Martina, la inquilina anciana de la habitación 111, llevaba su cesta con la ropa limpia recién sacada del cuarto de lavadoras. Luca se acercó y le cogió unos calcetines morados ya muy desgastados. Martina le acarició su pelo negro ensortijado y le sonrió. La anciana se sentó en un sillón orejero de cuero marrón claro muy raído, junto a la ventana. Desde allí se veía la calle y no necesitaba ver mucho más. De hecho, las cataratas le hacían ver más lo que imaginaba que lo que realmente sucedía. Luca se llevó los calcetines a la nariz y a la cara. Sin duda, el algodón ya viejo y desgastado le producía placer olfativo, incluso al tacto. Los dobló diez o doce veces. Martina sonreía. Le imitó y comenzó a doblar otro par de calcetines. Se los intercambió a Luca. A los pocos minutos, llegaron otros ancianos a la sala de colorines. Luca le ofreció calcetines a uno de ellos. Los miró y comenzó a imitar a Martina. Le produjo una grata sensación. Se reía. Martina y Luca se reían. Otro anciano y otro y otra más…Todos acababan riendo.
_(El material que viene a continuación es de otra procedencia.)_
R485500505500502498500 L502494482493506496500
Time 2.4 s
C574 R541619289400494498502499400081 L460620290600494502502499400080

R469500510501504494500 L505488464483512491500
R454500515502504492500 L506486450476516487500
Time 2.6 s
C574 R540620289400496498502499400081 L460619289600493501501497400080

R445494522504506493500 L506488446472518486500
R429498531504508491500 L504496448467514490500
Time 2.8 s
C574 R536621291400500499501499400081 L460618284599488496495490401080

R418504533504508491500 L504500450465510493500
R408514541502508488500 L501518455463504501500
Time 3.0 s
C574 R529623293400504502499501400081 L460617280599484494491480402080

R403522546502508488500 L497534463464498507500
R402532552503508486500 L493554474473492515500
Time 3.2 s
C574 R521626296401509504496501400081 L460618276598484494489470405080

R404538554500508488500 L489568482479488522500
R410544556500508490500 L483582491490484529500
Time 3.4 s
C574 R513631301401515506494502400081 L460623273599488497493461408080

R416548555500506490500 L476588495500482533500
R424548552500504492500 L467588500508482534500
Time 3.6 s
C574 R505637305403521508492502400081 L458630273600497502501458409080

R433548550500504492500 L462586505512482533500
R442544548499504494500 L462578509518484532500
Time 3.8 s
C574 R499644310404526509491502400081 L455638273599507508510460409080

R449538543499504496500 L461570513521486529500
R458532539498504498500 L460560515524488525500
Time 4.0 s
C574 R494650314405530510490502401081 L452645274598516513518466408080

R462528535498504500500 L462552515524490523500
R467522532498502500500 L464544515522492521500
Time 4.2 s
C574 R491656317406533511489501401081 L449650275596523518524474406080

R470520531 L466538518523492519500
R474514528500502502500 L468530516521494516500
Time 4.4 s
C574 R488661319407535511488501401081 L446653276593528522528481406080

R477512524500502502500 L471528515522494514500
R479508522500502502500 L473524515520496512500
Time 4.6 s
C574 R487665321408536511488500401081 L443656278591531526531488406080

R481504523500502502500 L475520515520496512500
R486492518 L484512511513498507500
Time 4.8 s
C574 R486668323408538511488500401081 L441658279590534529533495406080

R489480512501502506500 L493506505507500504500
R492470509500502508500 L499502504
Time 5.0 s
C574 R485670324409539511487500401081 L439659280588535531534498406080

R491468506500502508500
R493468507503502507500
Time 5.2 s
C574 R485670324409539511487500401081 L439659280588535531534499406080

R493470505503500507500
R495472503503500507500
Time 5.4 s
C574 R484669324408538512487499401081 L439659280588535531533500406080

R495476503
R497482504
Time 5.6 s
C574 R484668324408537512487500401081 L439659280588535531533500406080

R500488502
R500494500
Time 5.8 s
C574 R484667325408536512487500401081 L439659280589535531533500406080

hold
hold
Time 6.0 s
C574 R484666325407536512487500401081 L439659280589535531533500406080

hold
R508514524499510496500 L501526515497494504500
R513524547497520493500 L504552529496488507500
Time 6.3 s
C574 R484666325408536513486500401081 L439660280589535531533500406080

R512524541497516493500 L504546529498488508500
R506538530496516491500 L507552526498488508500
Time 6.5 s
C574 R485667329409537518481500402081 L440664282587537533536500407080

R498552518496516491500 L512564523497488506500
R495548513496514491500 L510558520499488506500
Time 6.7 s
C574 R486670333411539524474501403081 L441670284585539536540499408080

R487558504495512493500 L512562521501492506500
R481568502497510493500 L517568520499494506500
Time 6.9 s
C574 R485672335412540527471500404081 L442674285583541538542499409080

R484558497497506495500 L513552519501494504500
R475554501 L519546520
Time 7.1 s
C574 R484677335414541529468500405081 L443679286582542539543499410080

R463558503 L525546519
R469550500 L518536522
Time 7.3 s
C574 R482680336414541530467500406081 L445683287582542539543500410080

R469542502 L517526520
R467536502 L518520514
Cuando apareció la terapeuta y contempló la escena, se le ocurrió que podría ser una buena terapia. Regresó con una canasta de mimbre llena de calcetines y todos los viejos se pusieron a doblarlos. Algunos miraban por el ventanal; otros miraban a Luca; otros hablaban con ellos mismos. Jan, un búlgaro que llevaba dos años sin levantarse de su silla de ruedas, lo hizo y caminó hasta Luca. «Puedo andar, dame otros calcetines».
A mediados de julio, mi hijo ya había acostumbrado a todos los residentes a la hora de los calcetines. La terapeuta no daba crédito a lo que sucedía. Martina bailaba al son de la música de su radio como si tuviera quince años menos. Los que necesitaban andador los abandonaban por momentos. Algunos que no balbuceaban más que sonidos ininteligibles, ahora se comunicaban. Todos comían con apetito, jugaban a las cartas y daban paseos por el jardín o salían al mercadillo de los lunes a comprar fruta.
La señora Vlade me llamó el último día de julio a su despacho.
«Se comenta por todo el pueblo... Tu hijo Luca ha traído una luz especial a La Residencia. Todo el mundo lo quiere acariciar. Sobre todo, todos quieren doblar calcetines junto a él. A este paso vamos a tener que cerrar el centro y abrir un colegio. La terapeuta dice que es el efecto positivo de la telomerasa, algo así como la esencia de la felicidad que Luca es capaz de irradiar con enorme intensidad».
No tuve mucho que decir. Llevaba toda la vida doblando calcetines junto a él.
Aquel verano no murió nadie en La Residencia. Mi hijo comenzó el colegio. Ahora estamos aquí. Luca y yo seguimos doblando calcetines.